Black-and-white magic of fictional images showcased

Denis Nedelsky and Andrey Shchukin present alternative reality in their exhibition project, attracting visitors to see their unusual exposition at Minsk’s National Art Museum

By Victor Mikhailov

First, let’s start by taking a small trip through history. In the 19th century, French painter Paul Delaroche reacted to the invention of photography by saying: ‘painting is dead’. Of course, he meant that paintings cannot rival photographs in their accuracy in reproducing objective reality. About fifty years later, the comparison became irrelevant, unforeseen by painters or photographers; 20th century avant-garde art embraced abstraction, denying that images must reflect reality at all. Moreover, any interrelations were denied regarding a picture and its object and, later, regarding form and content.

We can confidently say that photographs by Mr. Nedelsky and Mr. Shchukin are signs which are open to interpretation, with the audience invited to create their own understanding. Each work acquires a deeper reality the longer we ponder. Truly, the artists have inspired us to think beyond the literal, stirring a range of associations and interpretations.
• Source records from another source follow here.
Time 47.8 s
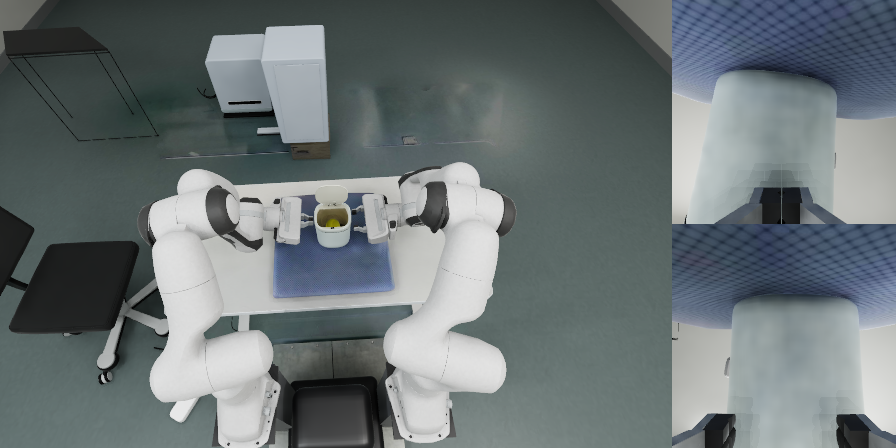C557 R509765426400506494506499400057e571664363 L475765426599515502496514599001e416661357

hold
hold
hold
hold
The clearly defined central character of the series is a naked female figure — seen wearing a mask, in a chamber, in a mirror and fragmented, as if viewed through a kaleidoscope. The mask is a traditional ‘attribute’ of theatre and carnival, symbolising a facade, role playing and disguise, pretence and self-protection, deceit and anonymity. Accordingly, the wearer forfeits their identity. The photographers’ characters are hidden under the cover of masks…

The exhibition space is impersonal, with no extraneous decoration, creating an artificial environment; this can be perceived as a ‘chamber’ and ‘staged’, setting a neutral background for performances. Where mirrors and kaleidoscopes are used, the chamber can become an active element of the performance. Of course, mirrors reflect reality, while enhancing the sense of space; they can also multiply reality while producing exact copies in reverse. At a symbolic level, there is some ambiguity, since mirrors both deceive (creating a fictional reality) and show the ‘reverse’ of an image. There are also associations with the underworld, inspiring irrational and unconscious human fears. In various ways, mirrors are actually detached from reality. The exhibited works primarily display links between mirrors and the soul: a ‘wandering association’, being transnational, moving from one time to another, vividly seen in the photomontages.

The authors figuratively interpret that a broken mirror symbolises the destruction of life and order, the breakdown of relationships, with chaos giving birth to fragmentation. Visual signs are abstract, perceived as ornamentation or as a kaleidoscope. However, the latter is no random scattering of multi-coloured glass; it shows the fragmentation of a human figure, deconstructed to its base elements.

Generalising, we see nothing but an imaginary post-modernist picture of the world: a sphere of ‘intimate mythology’ alongside accumulated experience of artistic speech and bright, unexpected images.